No one needs a reminder that we’re six months into what the media has dubbed as “the new normal,” not just for the United States but the world at large. It is important to recognize that what is now standard for most people doesn’t necessarily mean that will be the status quo for the longer term. The looming question is: what’s next? For the economy? For everyone living in this country? For jobs?
The Concern Is Real
Even with the week ending September 19, 2020, we’re not significantly under a million in the new unemployment claims threshold. The margin is slim, but what that means is we are still four times the amount that was average prior to the spike at the onset of the COVID pandemic. Numbers to fret about? Potentially. The combined total of new unemployment claims reached 61,925,000 people in the US alone, which represents 30% of people who fall in the criteria of the available workforce.

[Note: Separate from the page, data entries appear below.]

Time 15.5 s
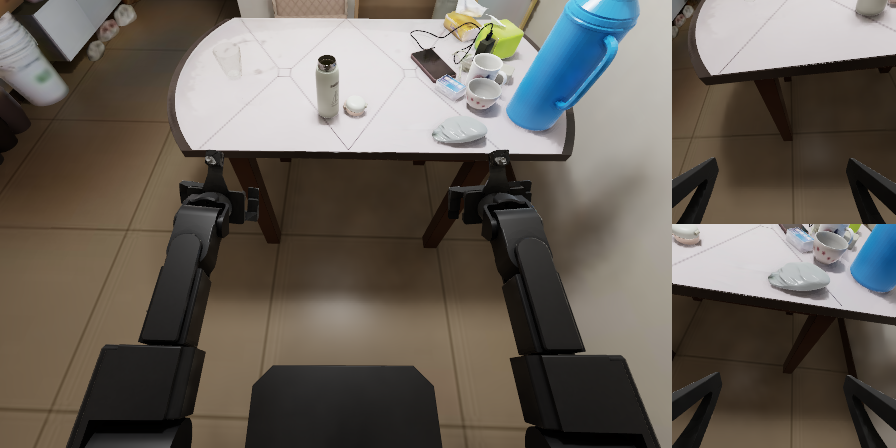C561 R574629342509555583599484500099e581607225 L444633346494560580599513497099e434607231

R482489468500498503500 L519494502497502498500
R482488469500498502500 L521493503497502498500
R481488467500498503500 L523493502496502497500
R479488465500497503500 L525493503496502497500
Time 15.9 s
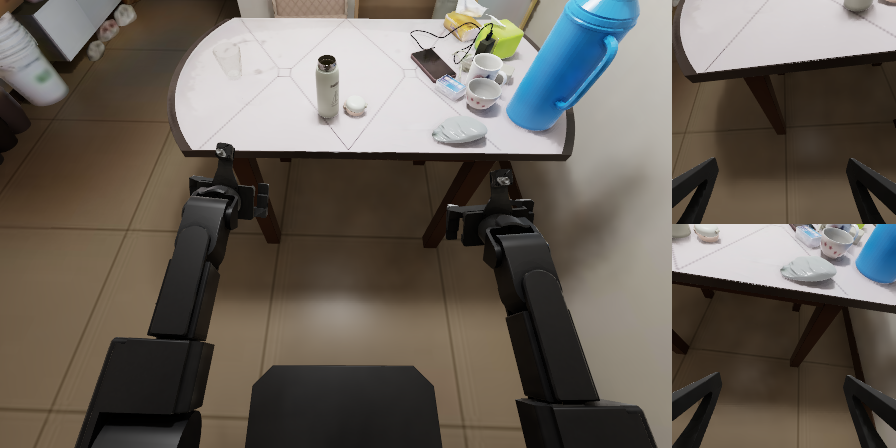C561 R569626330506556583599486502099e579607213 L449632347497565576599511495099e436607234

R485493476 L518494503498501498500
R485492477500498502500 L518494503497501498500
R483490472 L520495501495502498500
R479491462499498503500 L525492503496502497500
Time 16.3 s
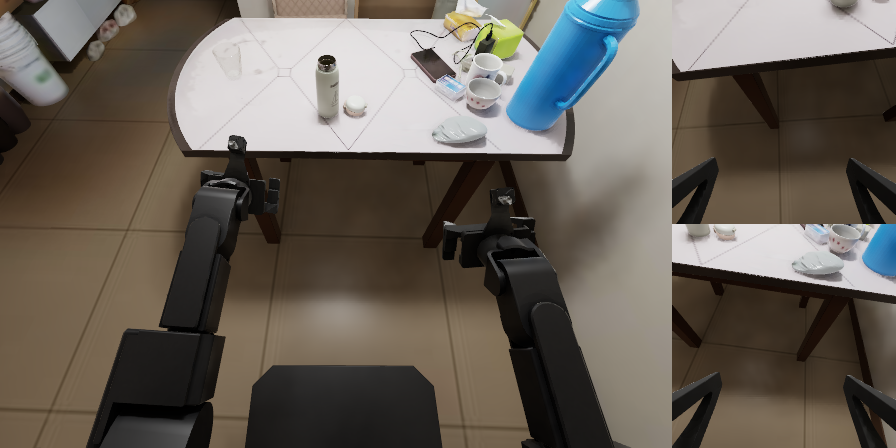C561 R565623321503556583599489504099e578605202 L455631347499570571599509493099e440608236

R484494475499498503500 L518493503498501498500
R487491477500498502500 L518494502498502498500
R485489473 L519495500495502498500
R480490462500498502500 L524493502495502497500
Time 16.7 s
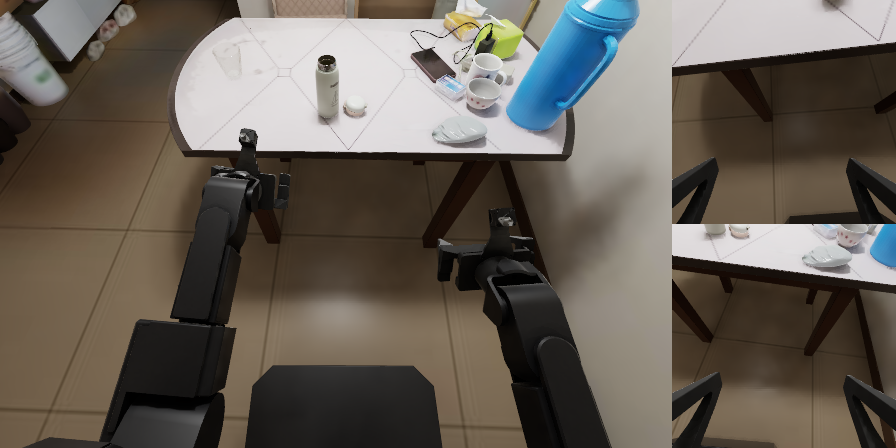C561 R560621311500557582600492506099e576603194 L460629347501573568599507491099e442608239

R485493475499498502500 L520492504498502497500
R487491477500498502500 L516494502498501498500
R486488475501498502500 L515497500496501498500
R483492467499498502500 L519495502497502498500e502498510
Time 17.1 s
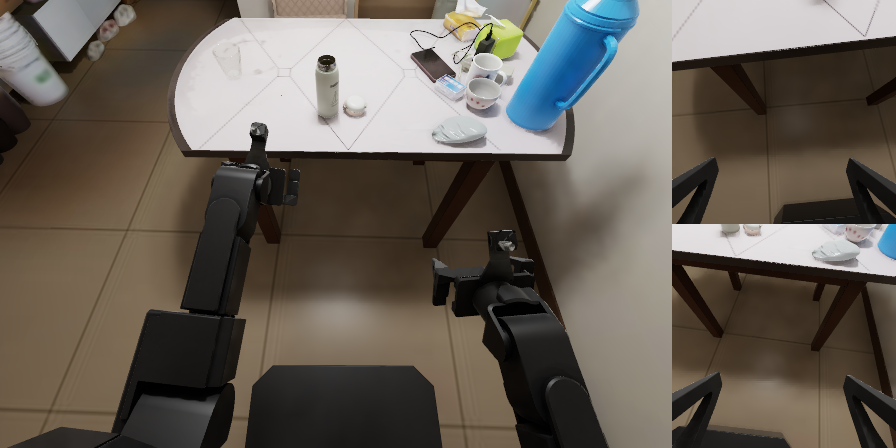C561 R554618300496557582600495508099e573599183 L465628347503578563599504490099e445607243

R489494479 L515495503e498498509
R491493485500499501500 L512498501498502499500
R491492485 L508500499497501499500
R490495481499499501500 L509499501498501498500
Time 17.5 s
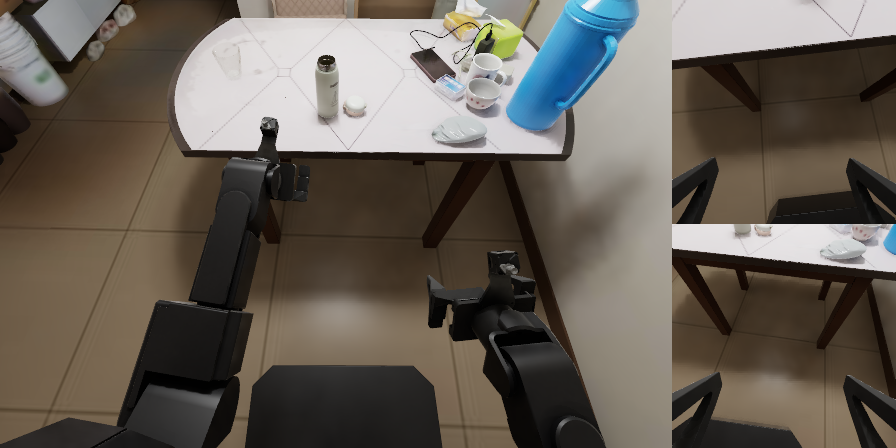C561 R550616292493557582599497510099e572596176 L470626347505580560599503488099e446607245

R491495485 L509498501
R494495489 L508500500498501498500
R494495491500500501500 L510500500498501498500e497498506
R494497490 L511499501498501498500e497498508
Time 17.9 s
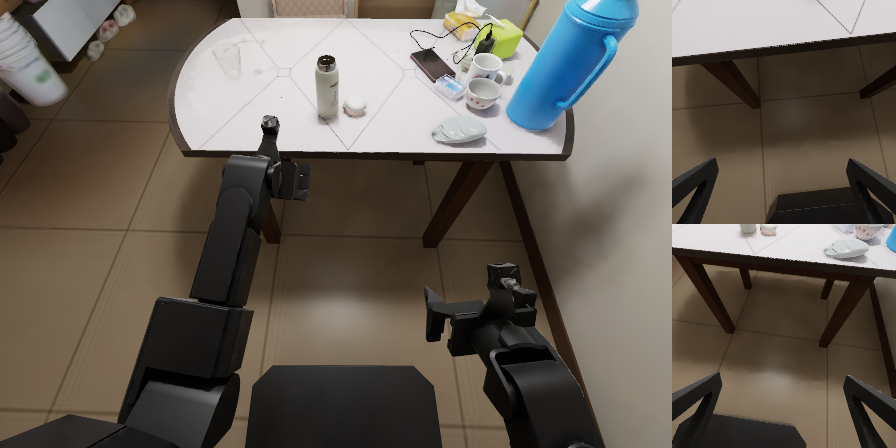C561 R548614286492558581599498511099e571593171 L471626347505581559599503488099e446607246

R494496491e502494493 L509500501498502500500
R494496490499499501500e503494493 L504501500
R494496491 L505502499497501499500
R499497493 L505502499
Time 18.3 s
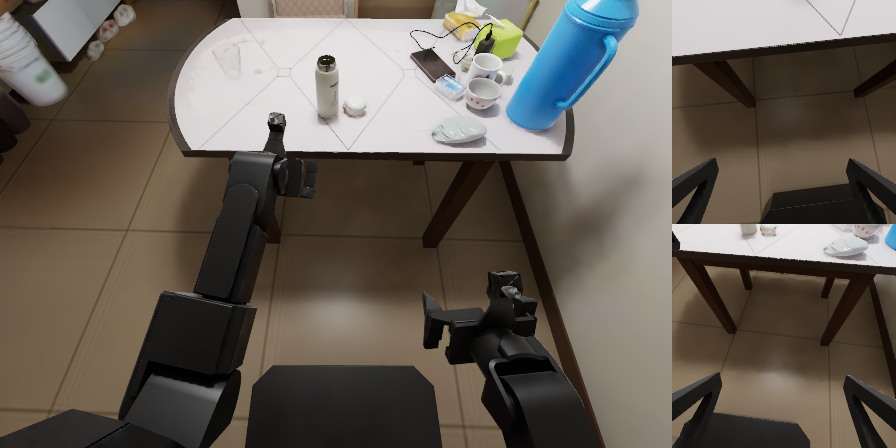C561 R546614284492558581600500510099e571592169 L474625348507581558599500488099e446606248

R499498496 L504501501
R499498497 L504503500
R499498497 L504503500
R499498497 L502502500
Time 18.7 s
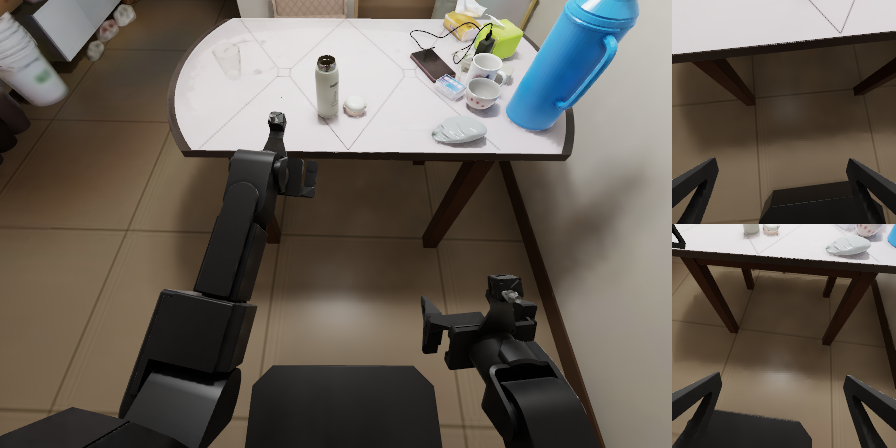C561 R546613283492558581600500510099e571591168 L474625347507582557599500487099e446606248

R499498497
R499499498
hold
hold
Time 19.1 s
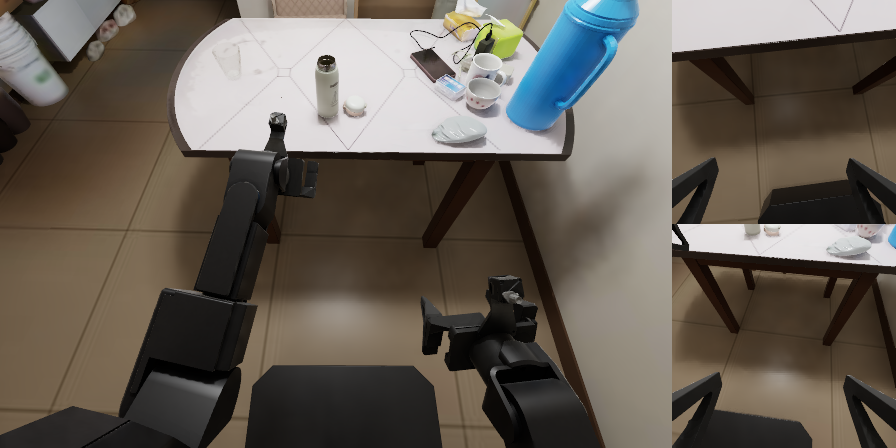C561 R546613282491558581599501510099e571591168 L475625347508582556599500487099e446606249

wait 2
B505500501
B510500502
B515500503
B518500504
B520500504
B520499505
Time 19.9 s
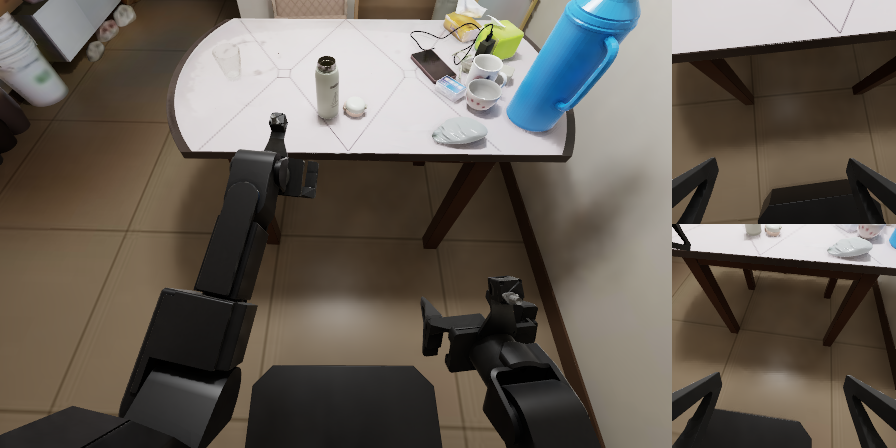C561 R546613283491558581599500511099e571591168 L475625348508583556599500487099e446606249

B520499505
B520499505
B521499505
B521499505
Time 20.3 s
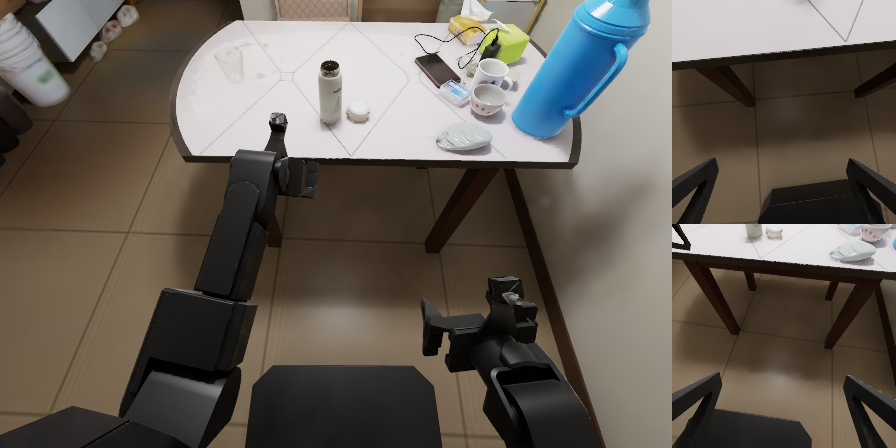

You could be asking yourself, well how does that affect me or my family? Fair question. You may be one of those people who fall into about a third of the working population who filed an unemployment claim and could consistently be out of work. Many companies have trimmed their workforces to reduce costs, and that is for quite a few of the larger corporations out there, whereas small and medium-sized businesses have shuttered altogether. There is a direct impact to you IF this describes your situation. Or it may be someone you know, like a friend or loved one no matter how removed.
Resiliency And Opportunity
There is a silver lining in all of this: people living in this country are resilient. It is who we are. For those living in America today, in this moment, opportunity is everywhere. States are opening back up, large corporations are hiring tens to hundreds of thousands of new workers — for long term and for seasonal positions as we move into November and December, just a couple of months. New small businesses are springing up out of the ashes of what many thought to be a dying economy.
The Current Economic Shift Is A Rebirth Of Sorts.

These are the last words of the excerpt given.